Na escola primária de Dimtu Hambela, o desequilíbrio é revelador nos números: há 322 meninos na escola, mas apenas 208 meninas. Quem não frequenta mais a escola é considerado apto para casar. Logo, os jovens vêm às casas pedindo a mão das meninas. No campo etíope, uma em cada sete meninas é casada antes de completar 15 anos. Assim perpetua-se o que a educação deveria romper: a pobreza é transmitida à próxima geração.
Por isso, a fundação suíça 'Menschen für Menschen' inicia e apoia 'Clubs de Meninas' nas escolas da Etiópia. Assistentes sociais trabalham com professoras selecionadas para aumentar a autoconfiança das meninas e quebrar o estigma.
'Não se escondam!'
Iftu Merga ensina Matemática na escola primária de Dimtu Hambela. Ela cuida voluntariamente do 'Club de Meninas'. A professora reuniu lá 36 alunas. Os membros falam sobre higiene, tradições prejudiciais como o casamento precoce e igualdade de género. Depois, eles levam esse conhecimento para suas turmas, suas famílias e sua vizinhança. Elas explicam por que cada família deve cavar uma latrina, por que os intervalos entre os nascimentos são importantes - e por que as meninas não precisam ficar em casa durante a menstruação. 'Vocês não precisam se esconder quando estão menstruadas!', é a mensagem.
Há cerca de um ano, 'Menschen für Menschen' fornece pensos higiénicos a 21 escolas primárias no distrito de Hambela Wamena. 1643 meninas buscam regularmente seus pacotes com professoras de confiança.

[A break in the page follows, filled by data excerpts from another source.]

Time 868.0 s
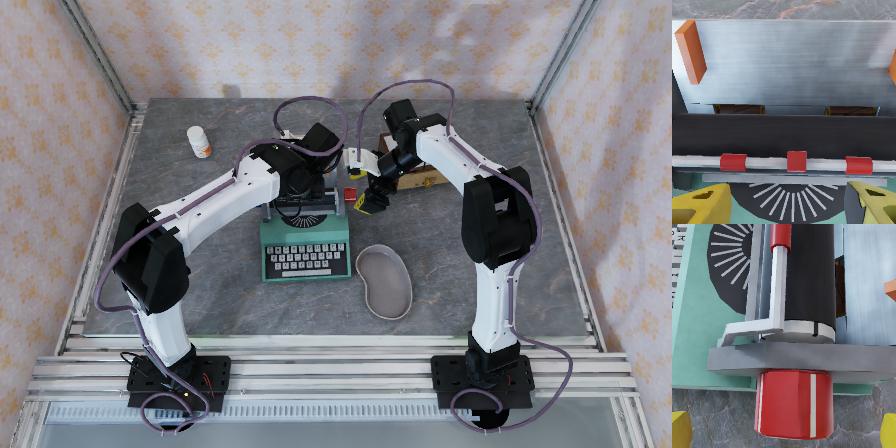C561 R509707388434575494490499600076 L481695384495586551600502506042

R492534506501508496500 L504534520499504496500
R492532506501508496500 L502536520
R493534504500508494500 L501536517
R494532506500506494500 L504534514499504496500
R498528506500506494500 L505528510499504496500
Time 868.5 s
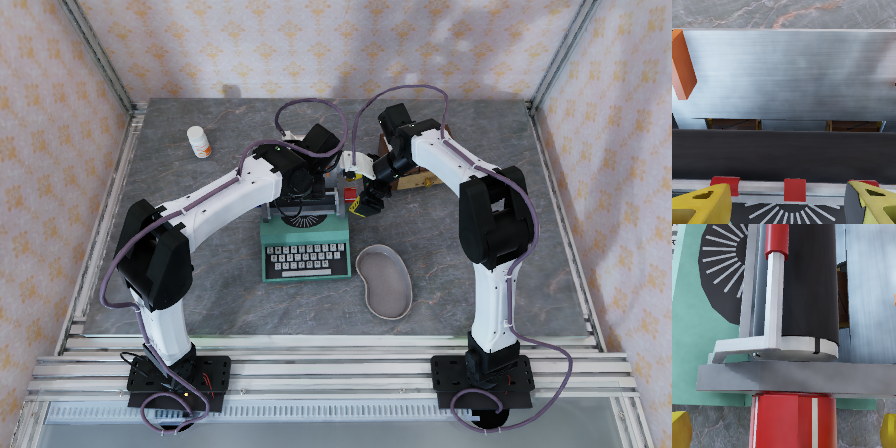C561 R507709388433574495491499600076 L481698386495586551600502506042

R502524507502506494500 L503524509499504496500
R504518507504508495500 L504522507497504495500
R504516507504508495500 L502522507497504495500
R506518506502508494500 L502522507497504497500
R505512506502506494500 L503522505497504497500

A necessidade do programa foi evidente nos inícios. 'Quando distribuímos os pensos pela primeira vez, muitas meninas hesitaram', relata a professora Iftu Merga. 'Tinham vergonha de serem associadas a isso.' Algumas meninas até pediram para retirar seus nomes das listas.
A desconfiança dos pais
A ideia encontrou desconfiança por parte dos pais. Por que algo oferecido custa dinheiro? Alguns suspeitavam de intenções ocultas, outros temiam efeitos colaterais para a saúde. Há ainda uma preocupação mais profunda: mudanças podem abalar regras familiares. Quando as meninas falam mais abertamente sobre seus corpos, mostram-se mais confiantes e movem-se mais livremente, a ordem estabelecida muda. Essa perspectiva assusta alguns pais, muitos deles nunca frequentaram a escola.
A mudança não acontece da noite para o dia. Mas a persistência acaba por vencer, diz Azenegash Wondemu, 47 anos, responsável por meninas e mulheres no projecto 'Menschen für Menschen': 'Saúde reprodutiva e igualdade são partes fixas dos nossos treinos, seja em reuniões de grupos de poupança de mulheres, aconselhamento agrícola de homens ou em assembleias comunitárias'.
Determinar a própria vida
'Aprendi no Club de Meninas a falar livremente sobre minhas necessidades', diz a aluna Kejeltu. Trata-se de um objetivo maior: 'Queremos terminar a escola e, depois, seguir uma formação. Só assim podemos determinar nossa própria vida.'
No 'Club de Meninas', aprenderam que podem ajudar-se a si mesmas. Iftu Merga relata que as meninas vêm a ela com suas preocupações e segredos. 'Algumas disseram que não podiam usar os pensos', diz a professora: 'Porque os pais não têm dinheiro para comprar calcinhas'. No Club de Meninas, procuraram uma solução juntos. Agora, produzem artesanato nas suas reuniões e vendem no contexto da comunidade. 'O dinheiro é para tais emergências.'
Menschen für Menschen esforça-se para combater a pobreza e a fome. A fundação foi criada pelo ator Karlheinz Böhm (1928 - 2014). No espírito do fundador, a organização humanitária suíça cria perspetivas de vida para as famílias mais pobres da Etiópia. O objetivo dos projetos é permitir que vivam dignamente nas suas terras. Os focos dos projetos incluem promoção de mulheres, educação profissional, microcréditos, ajuda infantil, planejamento familiar e desenvolvimento agrícola. Componentes são combinadas conforme as necessidades locais e implementadas com parceiros locais cuidadosamente selecionados.